Overview
Ultrasonic sensing technology is widely used in industrial and medical applications such as imaging, distance measurement, and flow sensing. Compared with traditional piezoelectric ceramic ultrasonic transducers, piezoelectric MEMS ultrasonic transducers (PMUTs) offer smaller size, lower power consumption, and better compatibility with CMOS processes. PMUT transmit/receive sensitivity and resonance frequency control are interdependent: thinner membranes increase sensitivity per unit area but make resonance frequency more sensitive to residual stress and dimensional variations. As a result, high-sensitivity PMUTs typically face significant frequency-control challenges. Air-coupled PMUTs are especially sensitive because their lower bandwidth imposes stricter requirements on frequency control.
New TCCP Approach
Researchers from the State Key Laboratory of Precision Measurement Technology and Instruments at Tianjin University recently published a letter in the IEEE Journal of Microelectromechanical Systems titled "Piezoelectric Micromachined Ultrasonic Transducers With Superior Frequency Control" (DOI: 10.1109/JMEMS.2023.3305461). The paper presents a PMUT design that addresses the trade-off between frequency control and high sensitivity, and it describes the related theory as well as the device design, fabrication, and test characterization results.
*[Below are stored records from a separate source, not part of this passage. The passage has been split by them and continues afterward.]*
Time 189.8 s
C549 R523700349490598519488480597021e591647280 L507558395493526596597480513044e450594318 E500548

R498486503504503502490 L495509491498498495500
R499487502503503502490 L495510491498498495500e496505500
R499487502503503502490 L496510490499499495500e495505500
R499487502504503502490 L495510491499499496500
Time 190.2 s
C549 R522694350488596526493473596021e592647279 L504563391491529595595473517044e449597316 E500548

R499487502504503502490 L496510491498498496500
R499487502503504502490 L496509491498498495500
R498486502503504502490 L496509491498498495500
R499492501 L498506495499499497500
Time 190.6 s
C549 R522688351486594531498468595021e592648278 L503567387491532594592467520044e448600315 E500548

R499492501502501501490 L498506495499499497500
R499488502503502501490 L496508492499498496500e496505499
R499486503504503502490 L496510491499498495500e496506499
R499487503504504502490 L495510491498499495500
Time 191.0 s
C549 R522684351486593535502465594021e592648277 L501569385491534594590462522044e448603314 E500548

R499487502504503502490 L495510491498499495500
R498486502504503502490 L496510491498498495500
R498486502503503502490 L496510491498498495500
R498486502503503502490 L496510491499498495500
Tapered Cantilever Cluster PMUT (TCCP)
The proposed Tapered Cantilever Cluster PMUT (TCCP) design relieves residual stress in the membrane while precisely defining the membrane boundary, achieving improved frequency control. Measured results show wafer-level frequency uniformity of 0.8% and a target frequency deviation of 1.0%. Compared with the traditional Circular Clamped PMUT (CCP) design, the TCCP improves frequency-control capability by an order of magnitude. According to the authors, this is the first demonstration of frequency control at the 1% level.
Manufacturing and Application Implications
The TCCP approach does not require SOI wafers or trimming-based frequency tuning, and it reduces the demand on stress-control steps in the process flow. These characteristics make the design more amenable to high-volume, high-yield manufacturing with lower process complexity and cost. The approach could enable improved PMUT performance in applications such as ultrasonic gas flow meters and beamforming arrays.